MEGA-GO / MegaGO

Calculate semantic distance for sets of Gene Ontology terms
MIT License
5 stars 2 forks source link

Obtain output in matrix like text file #49

Open LucvZon opened 2 years ago

LucvZon commented 2 years ago

When running megago with multiple files, the output with semantic similarities gets printed out in the terminal in an odd format. A print for each sample comparison appears with their respective scores and sample names always get overwritten to "sample 0 and 1", "sample 1 and 2", etc.

I see that the heatmap option helps the interpretation by visualizing the scores and displaying sample names as the original file names. However, I would like to obtain a matrix like text file output of the semantic similarity scores, which would essentially be the same data on which the heatmap is based on. Currently I don't see any options to output the similarity scores in such a format and parsing the terminal print seems impractical, especially with the sample names being changed in the output.

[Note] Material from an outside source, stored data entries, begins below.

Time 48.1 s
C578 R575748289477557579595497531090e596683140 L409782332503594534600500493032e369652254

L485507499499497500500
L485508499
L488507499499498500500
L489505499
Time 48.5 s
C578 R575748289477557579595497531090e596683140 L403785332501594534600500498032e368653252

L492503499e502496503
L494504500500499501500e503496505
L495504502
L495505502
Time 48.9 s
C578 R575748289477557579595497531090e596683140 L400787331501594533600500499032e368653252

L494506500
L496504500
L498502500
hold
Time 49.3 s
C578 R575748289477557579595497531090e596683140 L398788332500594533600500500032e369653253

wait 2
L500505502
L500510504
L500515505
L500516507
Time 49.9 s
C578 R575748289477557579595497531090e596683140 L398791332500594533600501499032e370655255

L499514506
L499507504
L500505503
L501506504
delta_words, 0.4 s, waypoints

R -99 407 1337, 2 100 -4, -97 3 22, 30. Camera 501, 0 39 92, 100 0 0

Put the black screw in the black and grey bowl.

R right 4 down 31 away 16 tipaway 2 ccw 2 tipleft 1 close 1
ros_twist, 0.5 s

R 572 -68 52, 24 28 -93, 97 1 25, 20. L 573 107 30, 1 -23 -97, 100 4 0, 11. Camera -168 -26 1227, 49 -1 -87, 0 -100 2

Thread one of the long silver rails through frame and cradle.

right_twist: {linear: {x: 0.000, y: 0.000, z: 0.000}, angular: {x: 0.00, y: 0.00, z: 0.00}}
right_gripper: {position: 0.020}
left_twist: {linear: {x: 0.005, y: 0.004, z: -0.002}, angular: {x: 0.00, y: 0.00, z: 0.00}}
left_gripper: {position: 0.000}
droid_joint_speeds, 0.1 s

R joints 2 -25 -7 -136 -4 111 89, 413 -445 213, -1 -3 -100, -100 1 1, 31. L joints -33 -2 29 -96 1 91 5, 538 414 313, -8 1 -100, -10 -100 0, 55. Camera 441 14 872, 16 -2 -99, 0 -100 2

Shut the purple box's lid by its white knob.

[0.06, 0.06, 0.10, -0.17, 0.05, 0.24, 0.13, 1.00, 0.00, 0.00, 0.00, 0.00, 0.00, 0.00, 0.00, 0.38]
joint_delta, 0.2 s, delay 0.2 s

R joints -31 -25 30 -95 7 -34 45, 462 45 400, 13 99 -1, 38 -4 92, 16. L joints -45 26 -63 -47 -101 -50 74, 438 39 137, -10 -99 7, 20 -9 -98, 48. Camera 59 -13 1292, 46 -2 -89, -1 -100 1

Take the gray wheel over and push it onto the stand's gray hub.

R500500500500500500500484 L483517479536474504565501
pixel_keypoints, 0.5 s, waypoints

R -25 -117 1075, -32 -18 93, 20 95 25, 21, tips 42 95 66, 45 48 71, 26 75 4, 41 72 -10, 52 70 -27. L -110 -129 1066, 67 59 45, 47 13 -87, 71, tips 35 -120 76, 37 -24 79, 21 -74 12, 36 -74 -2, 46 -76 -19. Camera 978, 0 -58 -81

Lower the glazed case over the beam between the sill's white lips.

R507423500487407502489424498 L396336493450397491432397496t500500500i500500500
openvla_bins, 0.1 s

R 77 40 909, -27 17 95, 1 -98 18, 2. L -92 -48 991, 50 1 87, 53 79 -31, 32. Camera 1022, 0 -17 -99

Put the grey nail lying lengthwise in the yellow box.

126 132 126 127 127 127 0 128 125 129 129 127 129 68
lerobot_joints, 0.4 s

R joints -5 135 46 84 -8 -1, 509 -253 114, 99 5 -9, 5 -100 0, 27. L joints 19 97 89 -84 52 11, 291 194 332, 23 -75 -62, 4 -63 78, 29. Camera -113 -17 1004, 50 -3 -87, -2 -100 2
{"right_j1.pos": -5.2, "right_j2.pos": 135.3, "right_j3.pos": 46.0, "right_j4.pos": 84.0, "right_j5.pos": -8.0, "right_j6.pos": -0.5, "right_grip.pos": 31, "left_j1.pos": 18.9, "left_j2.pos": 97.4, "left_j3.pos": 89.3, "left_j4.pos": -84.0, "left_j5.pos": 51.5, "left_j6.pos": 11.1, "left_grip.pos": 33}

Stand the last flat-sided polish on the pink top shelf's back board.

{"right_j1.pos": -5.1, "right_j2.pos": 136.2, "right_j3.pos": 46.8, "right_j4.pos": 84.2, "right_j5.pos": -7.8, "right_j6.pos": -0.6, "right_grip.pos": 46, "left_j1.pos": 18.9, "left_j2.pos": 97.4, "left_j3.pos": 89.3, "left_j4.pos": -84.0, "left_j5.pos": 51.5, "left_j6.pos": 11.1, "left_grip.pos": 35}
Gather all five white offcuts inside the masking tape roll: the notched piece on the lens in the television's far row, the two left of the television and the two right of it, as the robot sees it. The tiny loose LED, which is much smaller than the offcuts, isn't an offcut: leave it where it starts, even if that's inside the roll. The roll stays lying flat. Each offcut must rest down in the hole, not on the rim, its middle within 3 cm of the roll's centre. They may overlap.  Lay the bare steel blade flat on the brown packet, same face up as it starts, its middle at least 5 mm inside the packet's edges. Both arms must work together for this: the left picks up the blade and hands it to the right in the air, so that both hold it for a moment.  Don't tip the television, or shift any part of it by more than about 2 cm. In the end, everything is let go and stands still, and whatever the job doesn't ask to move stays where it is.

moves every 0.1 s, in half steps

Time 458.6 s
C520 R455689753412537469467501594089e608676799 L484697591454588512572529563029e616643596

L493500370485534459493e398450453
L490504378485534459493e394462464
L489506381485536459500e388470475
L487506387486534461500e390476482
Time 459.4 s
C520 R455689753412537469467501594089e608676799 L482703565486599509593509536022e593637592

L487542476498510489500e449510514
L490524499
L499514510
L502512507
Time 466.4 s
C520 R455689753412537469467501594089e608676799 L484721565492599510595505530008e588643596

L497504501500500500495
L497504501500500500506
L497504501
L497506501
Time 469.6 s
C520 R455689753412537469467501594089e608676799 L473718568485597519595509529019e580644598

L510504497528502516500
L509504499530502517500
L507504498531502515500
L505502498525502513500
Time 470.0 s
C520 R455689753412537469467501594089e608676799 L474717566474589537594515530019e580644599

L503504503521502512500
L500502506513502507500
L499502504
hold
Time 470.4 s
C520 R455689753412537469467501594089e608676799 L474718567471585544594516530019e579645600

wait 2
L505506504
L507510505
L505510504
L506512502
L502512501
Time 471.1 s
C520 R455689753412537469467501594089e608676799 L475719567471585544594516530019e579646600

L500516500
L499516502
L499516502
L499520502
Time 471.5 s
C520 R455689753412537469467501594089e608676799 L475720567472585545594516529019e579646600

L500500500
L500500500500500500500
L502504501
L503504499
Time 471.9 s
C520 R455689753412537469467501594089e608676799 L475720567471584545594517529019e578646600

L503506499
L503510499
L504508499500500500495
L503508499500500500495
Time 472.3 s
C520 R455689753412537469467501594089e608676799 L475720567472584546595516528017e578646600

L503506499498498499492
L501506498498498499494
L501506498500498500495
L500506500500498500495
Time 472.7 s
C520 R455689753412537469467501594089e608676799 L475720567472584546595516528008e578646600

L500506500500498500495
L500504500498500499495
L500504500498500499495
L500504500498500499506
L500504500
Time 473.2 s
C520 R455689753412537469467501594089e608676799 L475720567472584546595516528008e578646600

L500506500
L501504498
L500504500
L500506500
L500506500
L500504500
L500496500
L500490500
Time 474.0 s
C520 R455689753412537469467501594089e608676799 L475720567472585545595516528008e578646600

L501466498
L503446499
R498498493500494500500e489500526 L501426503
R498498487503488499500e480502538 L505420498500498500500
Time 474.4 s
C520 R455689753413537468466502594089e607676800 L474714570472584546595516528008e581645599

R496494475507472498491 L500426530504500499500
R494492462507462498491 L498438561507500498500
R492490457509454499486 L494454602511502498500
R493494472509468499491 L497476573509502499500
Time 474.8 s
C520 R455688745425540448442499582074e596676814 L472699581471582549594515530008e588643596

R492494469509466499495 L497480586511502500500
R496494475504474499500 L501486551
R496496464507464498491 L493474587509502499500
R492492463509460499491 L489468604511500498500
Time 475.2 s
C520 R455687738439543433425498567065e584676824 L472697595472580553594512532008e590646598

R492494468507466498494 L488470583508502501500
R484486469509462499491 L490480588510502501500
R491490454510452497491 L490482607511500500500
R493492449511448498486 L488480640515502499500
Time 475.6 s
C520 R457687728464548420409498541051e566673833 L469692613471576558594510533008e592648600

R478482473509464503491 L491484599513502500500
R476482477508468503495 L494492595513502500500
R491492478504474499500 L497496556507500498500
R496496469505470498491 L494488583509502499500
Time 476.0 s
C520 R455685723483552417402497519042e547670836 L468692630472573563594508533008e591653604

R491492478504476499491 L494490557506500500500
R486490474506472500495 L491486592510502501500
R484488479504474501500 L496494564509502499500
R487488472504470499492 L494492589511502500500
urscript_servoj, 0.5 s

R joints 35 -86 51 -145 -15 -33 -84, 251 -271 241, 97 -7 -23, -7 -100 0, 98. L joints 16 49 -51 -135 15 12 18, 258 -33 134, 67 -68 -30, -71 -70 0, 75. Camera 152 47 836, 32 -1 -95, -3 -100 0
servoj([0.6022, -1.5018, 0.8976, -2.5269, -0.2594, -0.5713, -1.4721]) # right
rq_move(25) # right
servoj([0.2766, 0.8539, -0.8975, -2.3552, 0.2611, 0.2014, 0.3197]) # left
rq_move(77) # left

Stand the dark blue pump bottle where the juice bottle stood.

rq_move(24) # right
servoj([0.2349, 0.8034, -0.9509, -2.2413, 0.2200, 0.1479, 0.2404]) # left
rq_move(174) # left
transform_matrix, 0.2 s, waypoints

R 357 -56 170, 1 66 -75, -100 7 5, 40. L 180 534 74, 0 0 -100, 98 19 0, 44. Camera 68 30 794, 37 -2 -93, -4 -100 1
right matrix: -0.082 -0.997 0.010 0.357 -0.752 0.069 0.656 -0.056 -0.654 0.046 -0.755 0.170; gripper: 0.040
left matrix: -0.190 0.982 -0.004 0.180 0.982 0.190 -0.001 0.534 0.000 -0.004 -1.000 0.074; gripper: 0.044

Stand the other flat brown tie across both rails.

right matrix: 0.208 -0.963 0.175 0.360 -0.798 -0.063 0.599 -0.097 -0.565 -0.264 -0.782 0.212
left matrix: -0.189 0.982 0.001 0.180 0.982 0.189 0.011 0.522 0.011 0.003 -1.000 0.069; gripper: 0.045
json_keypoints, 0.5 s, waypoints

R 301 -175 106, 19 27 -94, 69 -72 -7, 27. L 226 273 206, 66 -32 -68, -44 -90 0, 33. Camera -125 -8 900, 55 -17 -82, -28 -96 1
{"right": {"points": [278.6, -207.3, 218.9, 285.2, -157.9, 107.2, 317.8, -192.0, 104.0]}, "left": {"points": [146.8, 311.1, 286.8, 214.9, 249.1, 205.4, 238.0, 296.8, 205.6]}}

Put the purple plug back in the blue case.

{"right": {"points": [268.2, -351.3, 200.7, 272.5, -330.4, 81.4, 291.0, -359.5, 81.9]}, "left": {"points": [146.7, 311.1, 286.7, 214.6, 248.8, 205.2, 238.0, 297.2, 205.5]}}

Is there any possibility to achieve such a matrix like text file output of the scores?

pverscha commented 2 years ago

Hi,

Since users are also allowed to directly pass sets of GO-terms instead of normal files, we cannot extract file names to use as row and column names in all cases. That's why the output sets is renamed as sample 0, sample 1, etc. The numbering of the samples should be the same as the order in which you provided the samples, so you should be able to parse the file and reset the names back to their original name.

If only files are provided (and no in-place sets of GO-terms), we could possibly add the sample names to the output file. I will take this issue into account and add it to the backlog of things that we would like to add to the MegaGO package. Thank you for your feedback! Feel free to reach out to us in case you have more issues.